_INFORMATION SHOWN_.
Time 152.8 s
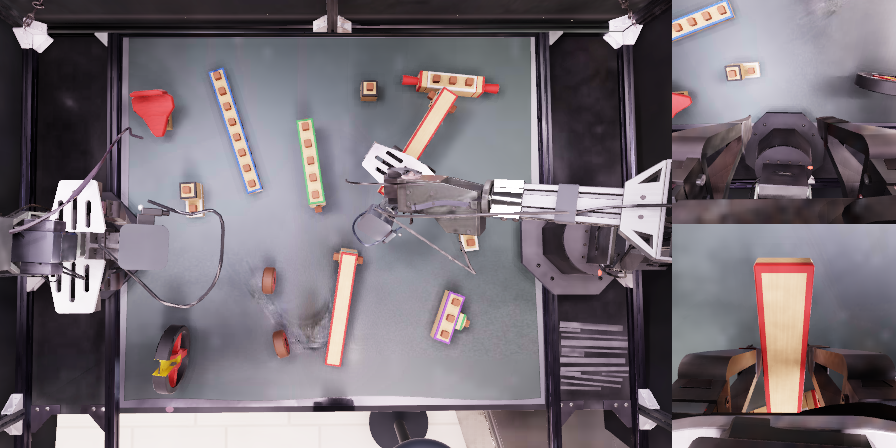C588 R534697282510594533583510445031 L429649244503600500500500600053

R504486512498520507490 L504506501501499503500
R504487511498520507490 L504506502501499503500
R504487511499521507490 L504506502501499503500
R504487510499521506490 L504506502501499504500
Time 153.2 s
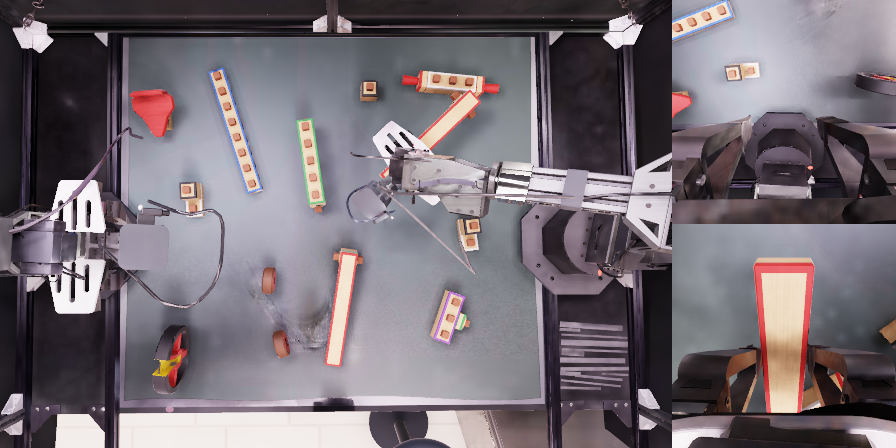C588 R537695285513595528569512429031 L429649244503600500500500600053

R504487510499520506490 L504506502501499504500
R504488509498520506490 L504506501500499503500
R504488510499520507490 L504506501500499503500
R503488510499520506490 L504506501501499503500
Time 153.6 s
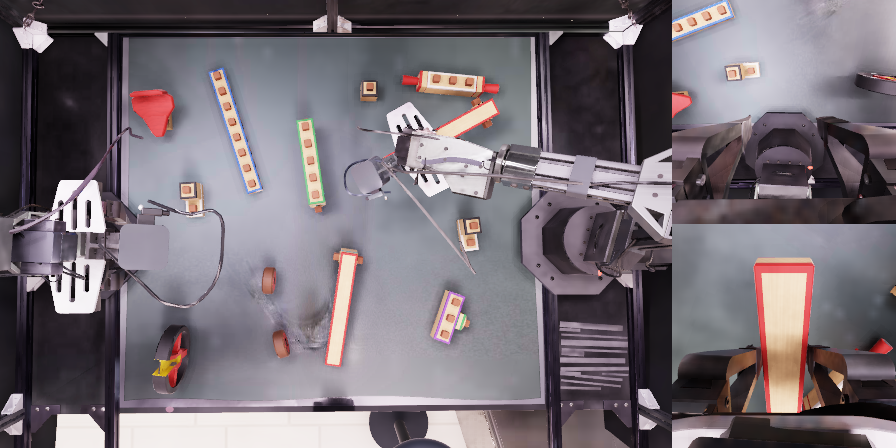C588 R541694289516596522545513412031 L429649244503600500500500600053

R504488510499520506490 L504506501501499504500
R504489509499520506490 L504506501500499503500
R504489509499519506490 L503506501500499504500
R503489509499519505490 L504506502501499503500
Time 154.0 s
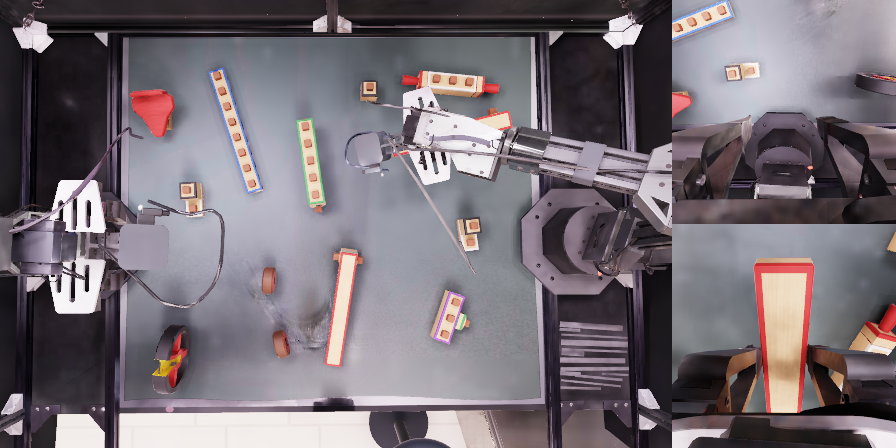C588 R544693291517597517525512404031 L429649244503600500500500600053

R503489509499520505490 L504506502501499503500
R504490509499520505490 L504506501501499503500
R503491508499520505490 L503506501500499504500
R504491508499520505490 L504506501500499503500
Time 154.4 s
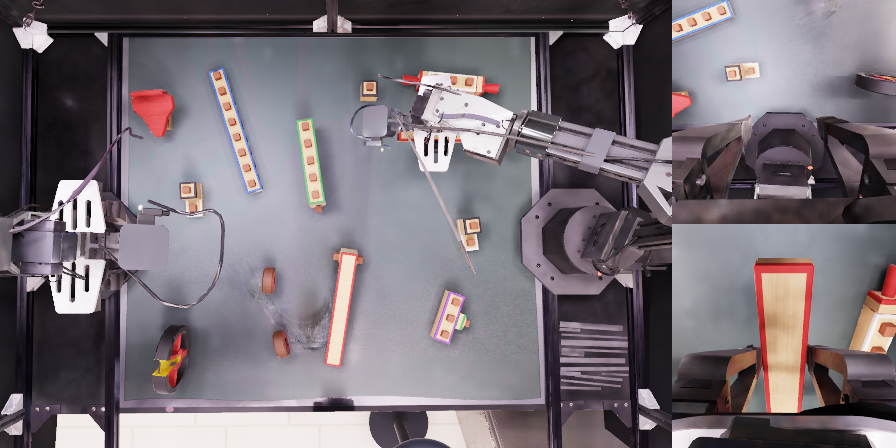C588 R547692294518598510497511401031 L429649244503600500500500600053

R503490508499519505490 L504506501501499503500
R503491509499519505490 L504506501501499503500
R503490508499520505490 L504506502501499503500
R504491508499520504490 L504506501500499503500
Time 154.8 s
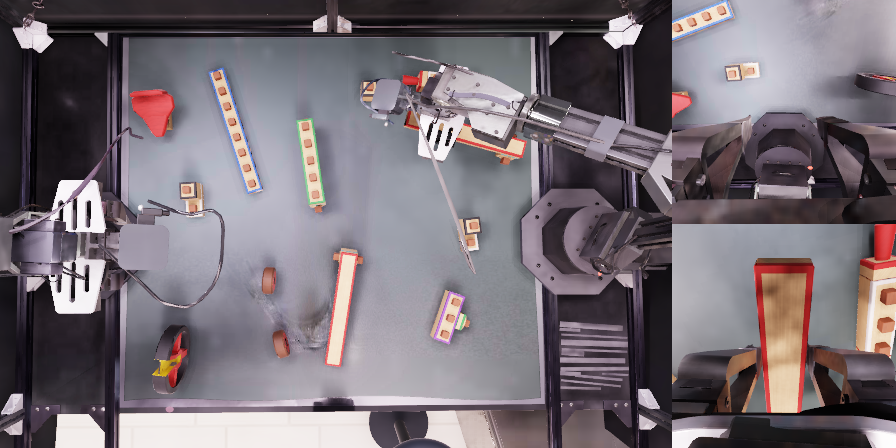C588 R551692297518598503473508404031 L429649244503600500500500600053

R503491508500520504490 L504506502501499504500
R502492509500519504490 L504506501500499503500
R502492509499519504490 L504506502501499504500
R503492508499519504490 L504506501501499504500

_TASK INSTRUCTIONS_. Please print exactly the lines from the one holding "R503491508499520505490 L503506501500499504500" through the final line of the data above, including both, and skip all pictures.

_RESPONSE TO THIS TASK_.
R503491508499520505490 L503506501500499504500
R504491508499520505490 L504506501500499503500
Time 154.4 s
C588 R547692294518598510497511401031 L429649244503600500500500600053

R503490508499519505490 L504506501501499503500
R503491509499519505490 L504506501501499503500
R503490508499520505490 L504506502501499503500
R504491508499520504490 L504506501500499503500
Time 154.8 s
C588 R551692297518598503473508404031 L429649244503600500500500600053

R503491508500520504490 L504506502501499504500
R502492509500519504490 L504506501500499503500
R502492509499519504490 L504506502501499504500
R503492508499519504490 L504506501501499504500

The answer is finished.